El padre de VERDI vivía justo a la vuelta de la esquina desde Rathaus, en lo alto de Mühlenstrasse, cerca de la clínica oftalmológica. Berlín no es una ciudad muy antigua, comparada con Londres o París. A principios de siglo no era excesivamente extensa. En quince minutos a pie desde el centro de la ciudad uno puede divisar aquí y allá los restos de grandiosas mansiones campestres, construidas por hombres que querían estar lejos de la Alexanderplatz y del bullicio y trasiego de la vida urbana. Actualmente la mayoría de estas mansiones han sido derribadas siguiendo planes urbanísticos y han sido sustituidas por bloques de apartamentos. Los terrenos y jardines se han transformado en centros deportivos, en parques o en Volhsschwimmhalle, como la que se veía desde el apartamento donde vivía Fedosov.

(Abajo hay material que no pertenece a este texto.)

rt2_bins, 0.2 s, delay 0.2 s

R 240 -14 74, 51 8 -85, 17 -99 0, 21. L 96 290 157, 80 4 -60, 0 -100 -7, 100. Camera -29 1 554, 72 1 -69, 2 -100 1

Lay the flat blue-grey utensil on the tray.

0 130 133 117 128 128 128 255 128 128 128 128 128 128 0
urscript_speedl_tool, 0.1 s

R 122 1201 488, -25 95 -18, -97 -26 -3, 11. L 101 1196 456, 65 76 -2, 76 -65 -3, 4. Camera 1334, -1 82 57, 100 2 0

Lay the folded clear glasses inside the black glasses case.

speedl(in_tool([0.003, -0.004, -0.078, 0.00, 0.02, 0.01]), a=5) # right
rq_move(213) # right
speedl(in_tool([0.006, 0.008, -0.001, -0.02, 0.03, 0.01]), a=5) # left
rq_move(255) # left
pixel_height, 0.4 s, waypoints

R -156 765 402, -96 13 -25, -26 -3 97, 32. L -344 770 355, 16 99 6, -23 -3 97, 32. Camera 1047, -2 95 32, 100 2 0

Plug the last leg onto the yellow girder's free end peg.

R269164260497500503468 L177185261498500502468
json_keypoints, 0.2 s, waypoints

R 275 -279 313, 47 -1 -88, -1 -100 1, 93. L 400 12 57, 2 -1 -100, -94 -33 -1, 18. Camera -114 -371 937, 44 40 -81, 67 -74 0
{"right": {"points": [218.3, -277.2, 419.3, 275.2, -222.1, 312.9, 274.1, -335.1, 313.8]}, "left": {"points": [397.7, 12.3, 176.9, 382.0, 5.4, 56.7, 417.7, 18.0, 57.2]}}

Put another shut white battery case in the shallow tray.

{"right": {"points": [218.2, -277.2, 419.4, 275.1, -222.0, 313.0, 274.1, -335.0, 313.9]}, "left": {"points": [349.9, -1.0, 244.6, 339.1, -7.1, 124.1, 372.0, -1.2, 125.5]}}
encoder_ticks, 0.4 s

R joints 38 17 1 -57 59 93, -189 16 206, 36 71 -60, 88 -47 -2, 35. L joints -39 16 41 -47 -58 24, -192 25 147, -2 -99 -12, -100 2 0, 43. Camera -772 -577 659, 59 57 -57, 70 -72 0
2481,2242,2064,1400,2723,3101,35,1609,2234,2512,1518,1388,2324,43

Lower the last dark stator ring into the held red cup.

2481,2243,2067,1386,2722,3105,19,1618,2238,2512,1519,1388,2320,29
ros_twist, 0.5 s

Conocía aquellas calles. El edificio quedaba convenientemente cerca de la estación de S-Bahn Pankow, de la estación de U-Bahn Pankow y también de la comisaría de policía. Éstos eran los lugares elegidos para albergar a los VIP, a los oficiales de seguridad de alta graduación, a unos cuantos veteranos del Ejército Rojo como Fedosov y al personal jubilado de la Stasi. Hubo un tiempo en que allí, alrededor del edificio, siempre había una patrulla de policía, pero incluso allí la economía pasaba por estrecheces y aquel día no vi a ningún oficial de uniforme.

Aparte de un feo bloque de apartamentos, aquélla era una calle de edificios antiguos. Viviendas unifamiliares hasta la época de Hitler y que ahora estaban divididas en apartamentos espaciosos, como el que ocupaba Fedosov en la segunda planta del número 16.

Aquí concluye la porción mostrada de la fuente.